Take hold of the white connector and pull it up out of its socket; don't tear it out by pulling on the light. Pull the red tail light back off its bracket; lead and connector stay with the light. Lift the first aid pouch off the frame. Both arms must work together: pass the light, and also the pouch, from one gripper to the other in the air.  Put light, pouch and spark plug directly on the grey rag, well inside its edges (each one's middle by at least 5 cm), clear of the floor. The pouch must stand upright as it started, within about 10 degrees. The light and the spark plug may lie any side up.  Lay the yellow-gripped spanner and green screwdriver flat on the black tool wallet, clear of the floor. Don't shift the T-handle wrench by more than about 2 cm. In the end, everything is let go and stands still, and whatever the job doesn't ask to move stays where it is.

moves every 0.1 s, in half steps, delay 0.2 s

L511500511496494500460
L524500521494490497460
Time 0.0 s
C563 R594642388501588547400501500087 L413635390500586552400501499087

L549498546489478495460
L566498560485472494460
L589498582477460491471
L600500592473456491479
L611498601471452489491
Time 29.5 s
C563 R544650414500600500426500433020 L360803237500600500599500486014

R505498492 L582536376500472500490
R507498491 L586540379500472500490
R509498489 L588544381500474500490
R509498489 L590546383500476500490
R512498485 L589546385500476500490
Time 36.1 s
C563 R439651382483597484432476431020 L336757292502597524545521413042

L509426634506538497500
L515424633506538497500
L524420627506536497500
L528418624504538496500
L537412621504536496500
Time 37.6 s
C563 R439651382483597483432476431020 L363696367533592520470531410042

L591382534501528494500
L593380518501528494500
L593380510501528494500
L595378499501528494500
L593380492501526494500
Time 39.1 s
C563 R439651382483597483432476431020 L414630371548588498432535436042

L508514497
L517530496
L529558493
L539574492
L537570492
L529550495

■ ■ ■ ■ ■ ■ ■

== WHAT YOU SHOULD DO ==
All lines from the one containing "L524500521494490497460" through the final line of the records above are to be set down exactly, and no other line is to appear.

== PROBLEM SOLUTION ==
L524500521494490497460
Time 0.0 s
C563 R594642388501588547400501500087 L413635390500586552400501499087

L549498546489478495460
L566498560485472494460
L589498582477460491471
L600500592473456491479
L611498601471452489491
Time 29.5 s
C563 R544650414500600500426500433020 L360803237500600500599500486014

R505498492 L582536376500472500490
R507498491 L586540379500472500490
R509498489 L588544381500474500490
R509498489 L590546383500476500490
R512498485 L589546385500476500490
Time 36.1 s
C563 R439651382483597484432476431020 L336757292502597524545521413042

L509426634506538497500
L515424633506538497500
L524420627506536497500
L528418624504538496500
L537412621504536496500
Time 37.6 s
C563 R439651382483597483432476431020 L363696367533592520470531410042

L591382534501528494500
L593380518501528494500
L593380510501528494500
L595378499501528494500
L593380492501526494500
Time 39.1 s
C563 R439651382483597483432476431020 L414630371548588498432535436042

L508514497
L517530496
L529558493
L539574492
L537570492
L529550495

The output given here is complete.